Нежничать Брок не стал, сжал бёдра Барнса сильнее и задвигался, заполняя его собой до самой глотки, быстро, размашисто, дурея от тесноты, от обхвативших член сильных мышц. Казалось, передумай Барнс сейчас, то запросто жопой член под самый корень откусить может.
Однако откусывать член он и не думал, наоборот — подмахивал как боженька, стонал и подбадривал, выгибался и припадал грудью к постели. Мышцы спины перекатывались под лоснящейся от пота кожей, влажные плети волос стегали по шее и плечам.
Брок рычал сквозь зубы, всё ускоряясь и ускоряясь, чтобы сорваться на бешеный неконтролируемый темп, с силой вбиваясь в жаркое нутро. Барнс довольно стонал под ним, стойко и с удовольствием принимая таранные удары, а потом как-то удивлённо ахнул, сжался — и расслабился. Этого беспомощного звука Броку хватило, чтобы рухнуть в удовольствие.
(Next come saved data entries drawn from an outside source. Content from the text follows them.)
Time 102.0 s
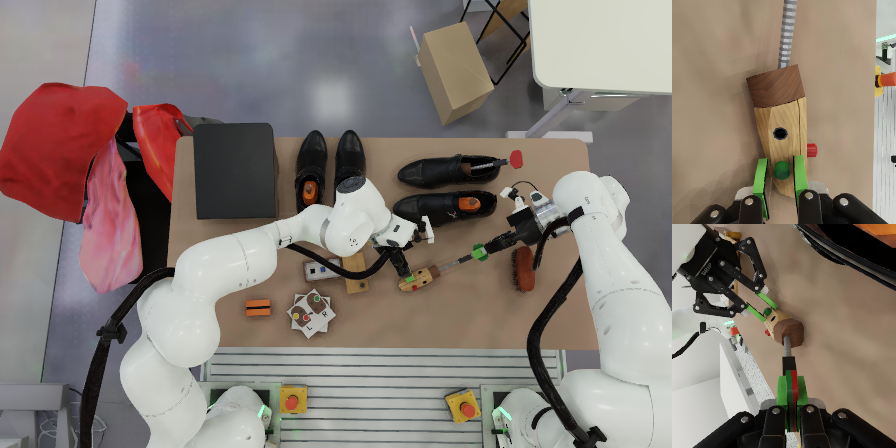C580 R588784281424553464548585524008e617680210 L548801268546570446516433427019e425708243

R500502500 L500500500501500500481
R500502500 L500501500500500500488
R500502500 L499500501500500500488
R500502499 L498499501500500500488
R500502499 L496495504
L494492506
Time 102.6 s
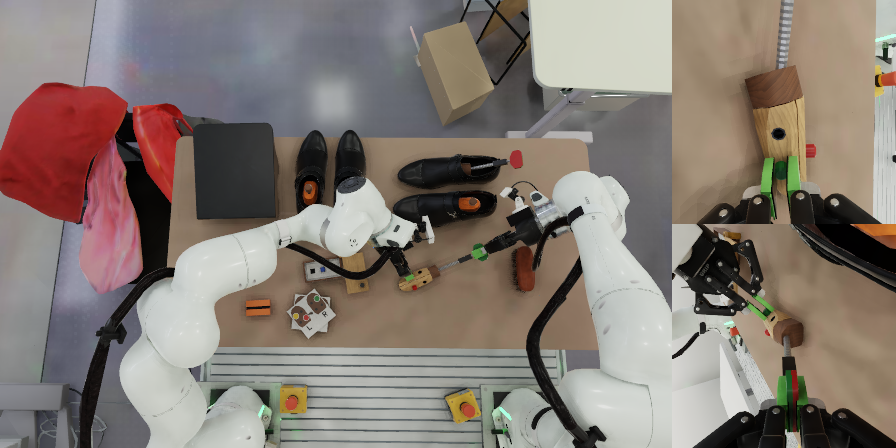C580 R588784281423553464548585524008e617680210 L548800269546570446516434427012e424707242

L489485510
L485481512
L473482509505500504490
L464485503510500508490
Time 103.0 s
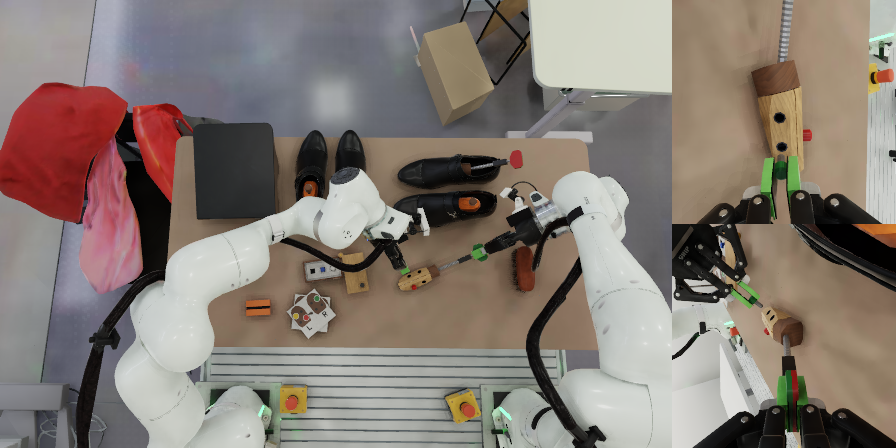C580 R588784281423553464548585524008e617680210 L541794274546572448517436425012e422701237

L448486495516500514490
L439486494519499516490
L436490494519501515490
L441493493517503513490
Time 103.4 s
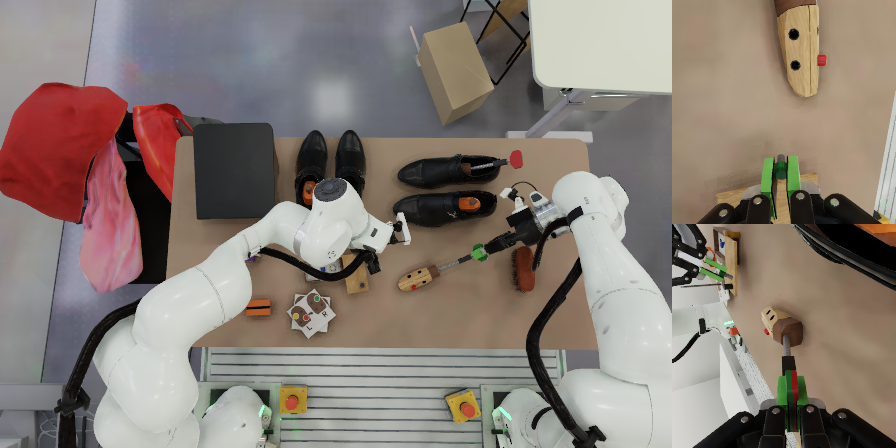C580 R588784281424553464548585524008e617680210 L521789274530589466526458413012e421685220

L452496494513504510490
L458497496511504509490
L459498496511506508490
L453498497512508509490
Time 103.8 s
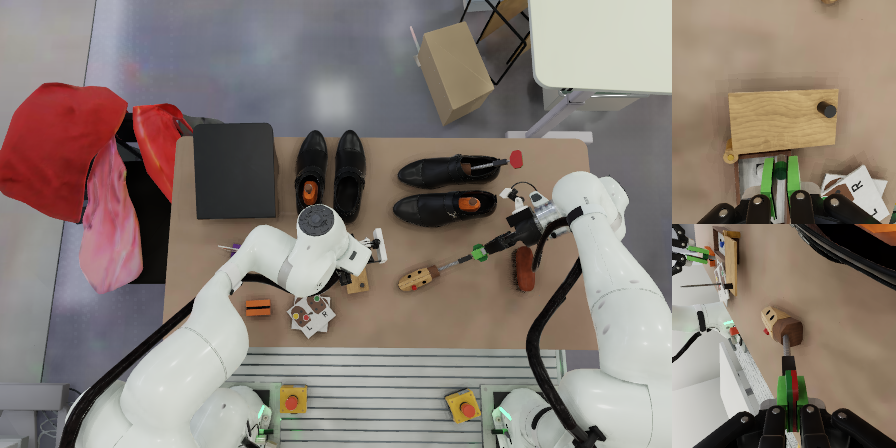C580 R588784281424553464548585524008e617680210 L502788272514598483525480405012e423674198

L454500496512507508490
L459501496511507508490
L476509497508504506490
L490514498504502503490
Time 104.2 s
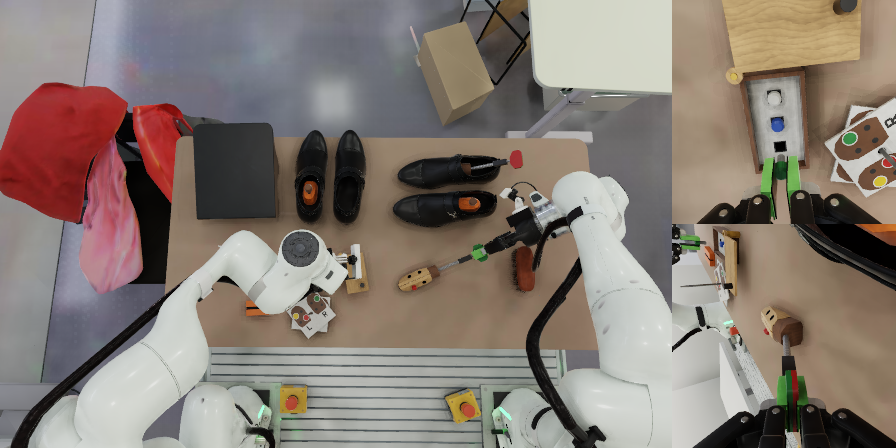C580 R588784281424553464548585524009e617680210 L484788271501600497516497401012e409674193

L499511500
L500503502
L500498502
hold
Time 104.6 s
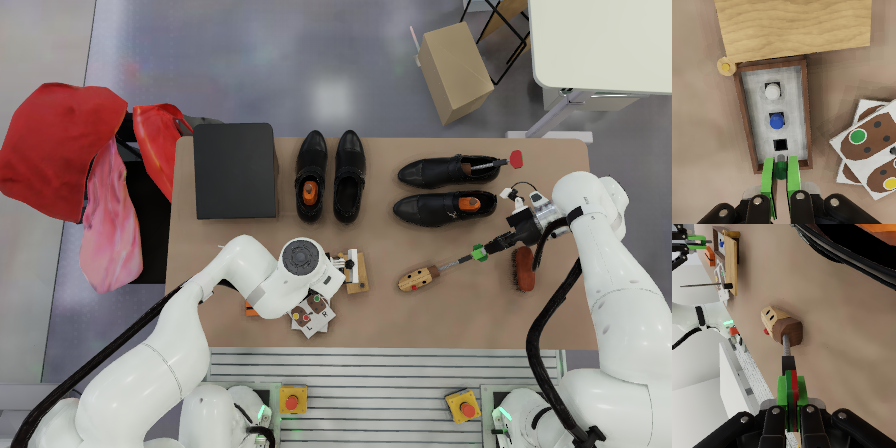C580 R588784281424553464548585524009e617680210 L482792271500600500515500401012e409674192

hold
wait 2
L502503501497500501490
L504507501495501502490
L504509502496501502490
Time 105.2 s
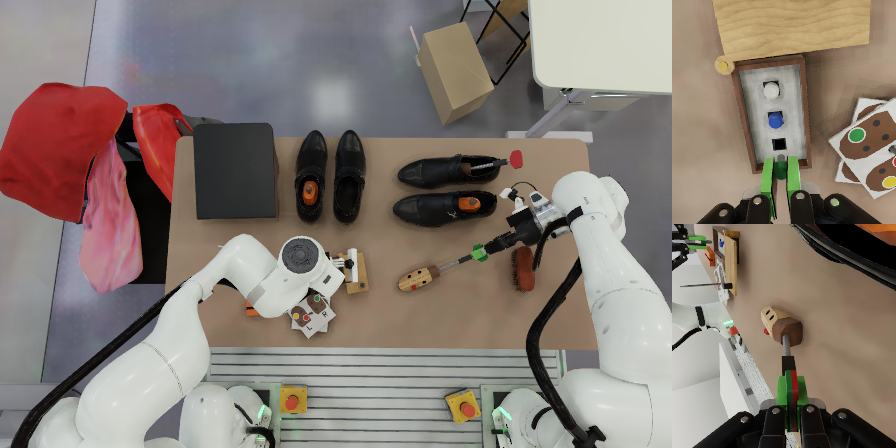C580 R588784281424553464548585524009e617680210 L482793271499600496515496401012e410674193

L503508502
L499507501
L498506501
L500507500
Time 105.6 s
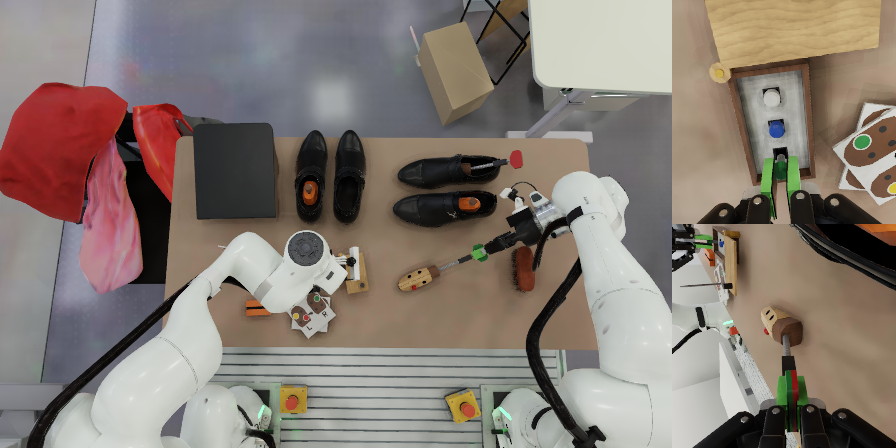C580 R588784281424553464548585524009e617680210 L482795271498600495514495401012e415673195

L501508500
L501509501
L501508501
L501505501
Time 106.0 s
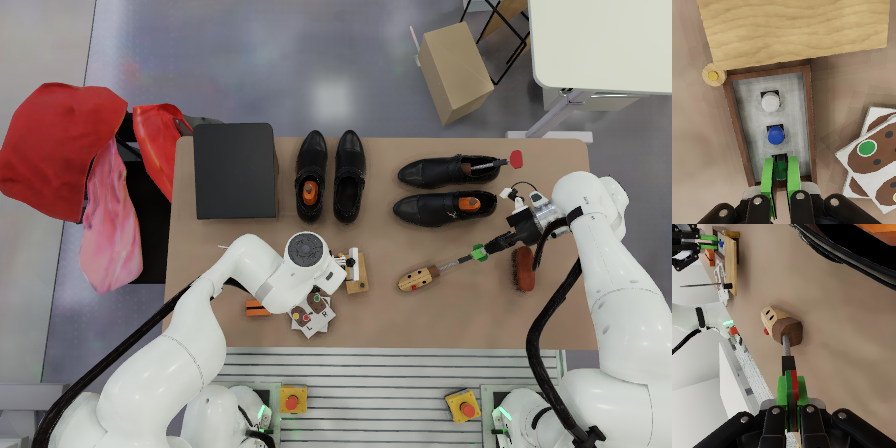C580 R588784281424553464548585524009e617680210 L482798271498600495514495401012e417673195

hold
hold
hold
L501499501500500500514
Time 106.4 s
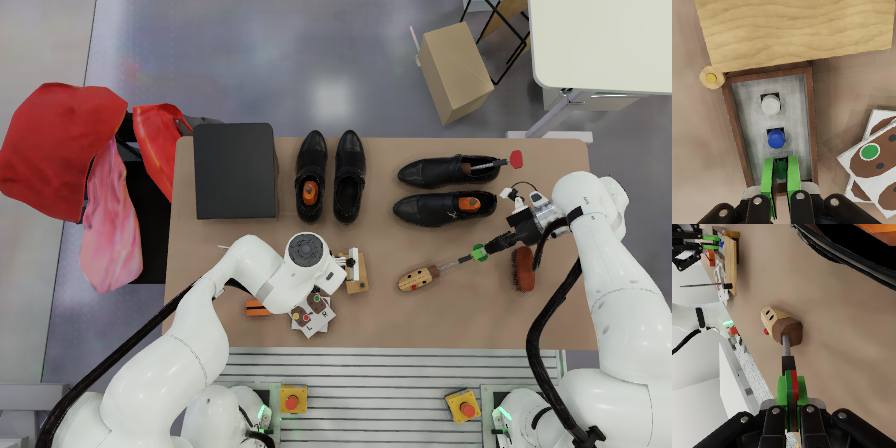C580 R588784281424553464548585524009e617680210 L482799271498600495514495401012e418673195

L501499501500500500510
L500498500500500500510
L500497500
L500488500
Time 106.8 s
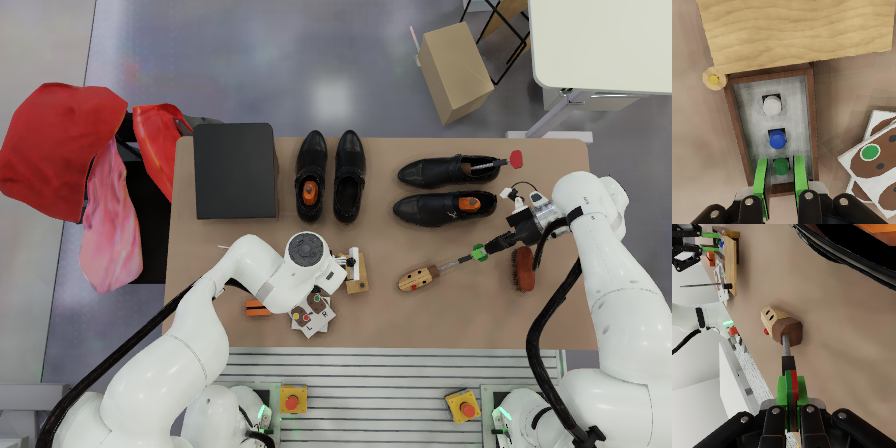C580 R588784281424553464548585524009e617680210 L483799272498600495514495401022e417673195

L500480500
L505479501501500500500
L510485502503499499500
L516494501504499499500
Сделав три особенно яростных толчка, он замер, запрокинув голову и длинно, со стоном выдыхая. Казалось, вместе со спермой его тело покинули все кости разом. Сил находиться вертикально не осталось, и Брок рухнул сверху, придавил собой Барнса, стиснул его в объятиях, коснулся губами солёного от пота плеча.
Некоторое время они расслабленно молчали. Барнс ровно и глубоко дышал, качая Брока на своей спине, как кит. Потом он произнёс:
— Ты лучшее, что случалось со мной за последние сорок шесть лет.
Ещё раз коснувшись его плеча губами, Брок откатился в сторону, после чего со стоном раскинулся на спине.
— У меня чуть поменьше, но да-а, — не очень осмысленно выдохнул он.
— Я у тебя заночую, — сообщил ему Барнс, устраиваясь рядом и обнимая Брока. — Зови меня Баки.